Gerenciamento de vulnerabilidades unificado e automatizado
Já vimos como a Stellar Cyber oferece visibilidade detalhada e como ela transforma todos esses dados em informações acionáveis. Mas lembre-se, o importante é o que acontece depois que os eventos suspeitos são identificados. É por isso que a Stellar não apenas recebe informações de outras ferramentas de segurança, mas também age com base nos casos analisados por meio dessas mesmas ferramentas. Isso significa que as vulnerabilidades identificadas por essas ferramentas podem ser monitoradas, gerenciadas e respondidas em tempo real por meio da plataforma. SIEM O próprio painel de controle. Isso não apenas reduz drasticamente o MTTR (Tempo Médio para Reparo), mas também estabelece as bases para respostas automatizadas.
A plataforma Stellar inclui mais de 40 playbooks de automação de detecção de ameaças pré-criados, abrangendo uma ampla gama de superfícies de ataque, como falhas de login no Windows, análise de DNS e exploits do Office 365. Esses playbooks permitem uma base de busca contínua por ameaças, e você tem a liberdade de criar playbooks personalizados juntamente com eles. Para orquestrações mais complexas, o Stellar Cyber integra-se perfeitamente com as principais soluções de automação, como Phantom, Demisto, Swimlane e Siemplify, aumentando sua flexibilidade de resposta.
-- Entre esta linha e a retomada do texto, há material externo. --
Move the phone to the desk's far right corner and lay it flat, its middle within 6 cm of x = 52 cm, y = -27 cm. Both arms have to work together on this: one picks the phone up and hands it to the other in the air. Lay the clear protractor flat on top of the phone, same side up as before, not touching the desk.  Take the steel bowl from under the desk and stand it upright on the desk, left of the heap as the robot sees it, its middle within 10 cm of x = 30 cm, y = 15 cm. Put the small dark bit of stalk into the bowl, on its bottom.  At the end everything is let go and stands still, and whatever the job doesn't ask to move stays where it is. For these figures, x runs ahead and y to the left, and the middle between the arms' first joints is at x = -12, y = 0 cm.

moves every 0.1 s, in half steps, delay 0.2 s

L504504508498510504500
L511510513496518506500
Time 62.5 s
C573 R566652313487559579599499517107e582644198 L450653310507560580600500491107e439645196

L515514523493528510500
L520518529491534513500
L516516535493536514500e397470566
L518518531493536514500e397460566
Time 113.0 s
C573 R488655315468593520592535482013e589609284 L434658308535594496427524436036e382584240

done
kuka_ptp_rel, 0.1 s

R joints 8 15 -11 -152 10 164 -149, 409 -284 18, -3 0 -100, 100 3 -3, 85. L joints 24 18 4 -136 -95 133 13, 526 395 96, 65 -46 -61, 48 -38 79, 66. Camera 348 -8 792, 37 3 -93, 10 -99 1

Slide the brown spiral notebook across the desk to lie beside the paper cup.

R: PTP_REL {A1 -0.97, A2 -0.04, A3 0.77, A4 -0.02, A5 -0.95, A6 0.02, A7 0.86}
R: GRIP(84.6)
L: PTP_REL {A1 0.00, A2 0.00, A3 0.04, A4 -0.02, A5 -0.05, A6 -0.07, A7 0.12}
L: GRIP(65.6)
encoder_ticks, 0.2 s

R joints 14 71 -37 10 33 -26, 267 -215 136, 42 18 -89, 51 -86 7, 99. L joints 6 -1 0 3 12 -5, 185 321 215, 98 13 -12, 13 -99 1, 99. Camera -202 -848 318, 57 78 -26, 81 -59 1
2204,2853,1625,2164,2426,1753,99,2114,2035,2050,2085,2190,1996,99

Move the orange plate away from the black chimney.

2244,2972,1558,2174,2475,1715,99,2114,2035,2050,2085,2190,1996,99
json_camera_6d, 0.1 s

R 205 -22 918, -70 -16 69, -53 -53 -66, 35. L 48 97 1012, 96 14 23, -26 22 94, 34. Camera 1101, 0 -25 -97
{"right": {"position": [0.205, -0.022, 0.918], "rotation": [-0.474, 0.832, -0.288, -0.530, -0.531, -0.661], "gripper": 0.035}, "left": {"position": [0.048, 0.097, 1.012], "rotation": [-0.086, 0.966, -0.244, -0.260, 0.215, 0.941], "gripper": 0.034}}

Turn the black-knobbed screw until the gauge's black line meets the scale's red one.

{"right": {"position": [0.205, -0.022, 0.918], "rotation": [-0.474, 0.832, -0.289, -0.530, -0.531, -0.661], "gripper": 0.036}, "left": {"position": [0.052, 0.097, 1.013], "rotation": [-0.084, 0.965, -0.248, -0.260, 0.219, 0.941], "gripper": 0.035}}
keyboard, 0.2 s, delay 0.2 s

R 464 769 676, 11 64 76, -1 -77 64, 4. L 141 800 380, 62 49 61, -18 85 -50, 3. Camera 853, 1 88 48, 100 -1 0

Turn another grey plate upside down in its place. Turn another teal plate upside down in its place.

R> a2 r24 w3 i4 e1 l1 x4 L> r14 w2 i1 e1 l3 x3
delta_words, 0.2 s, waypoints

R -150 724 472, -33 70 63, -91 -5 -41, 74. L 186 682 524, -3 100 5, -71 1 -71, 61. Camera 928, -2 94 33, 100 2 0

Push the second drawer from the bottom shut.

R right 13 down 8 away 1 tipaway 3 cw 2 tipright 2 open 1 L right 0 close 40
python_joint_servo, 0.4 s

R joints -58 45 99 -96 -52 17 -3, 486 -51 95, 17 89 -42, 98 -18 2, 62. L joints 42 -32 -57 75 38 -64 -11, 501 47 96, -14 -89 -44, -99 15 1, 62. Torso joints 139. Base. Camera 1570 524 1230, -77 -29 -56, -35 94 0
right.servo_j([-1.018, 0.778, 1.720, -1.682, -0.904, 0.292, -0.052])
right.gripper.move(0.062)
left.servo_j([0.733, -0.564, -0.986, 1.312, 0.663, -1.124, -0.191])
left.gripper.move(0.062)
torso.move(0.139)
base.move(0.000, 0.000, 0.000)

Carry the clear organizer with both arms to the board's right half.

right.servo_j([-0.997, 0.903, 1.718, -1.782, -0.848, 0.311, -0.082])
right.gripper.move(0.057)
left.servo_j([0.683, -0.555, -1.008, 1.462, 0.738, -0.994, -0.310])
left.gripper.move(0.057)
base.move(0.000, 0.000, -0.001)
Veja como a Stellar revoluciona SIEM Gestão de Vulnerabilidades
A gestão de vulnerabilidades precisa acompanhar a rápida evolução do ambiente: saber quando e como aplicar IA – e onde manter a intervenção humana – é fundamental para uma abordagem precisa e sustentável. A análise orientada a casos da Stellar Cyber impulsiona a eficiência muito além dos sistemas legados. SIEMe permitir que os analistas eliminem tarefas de triagem que desperdiçam tempo.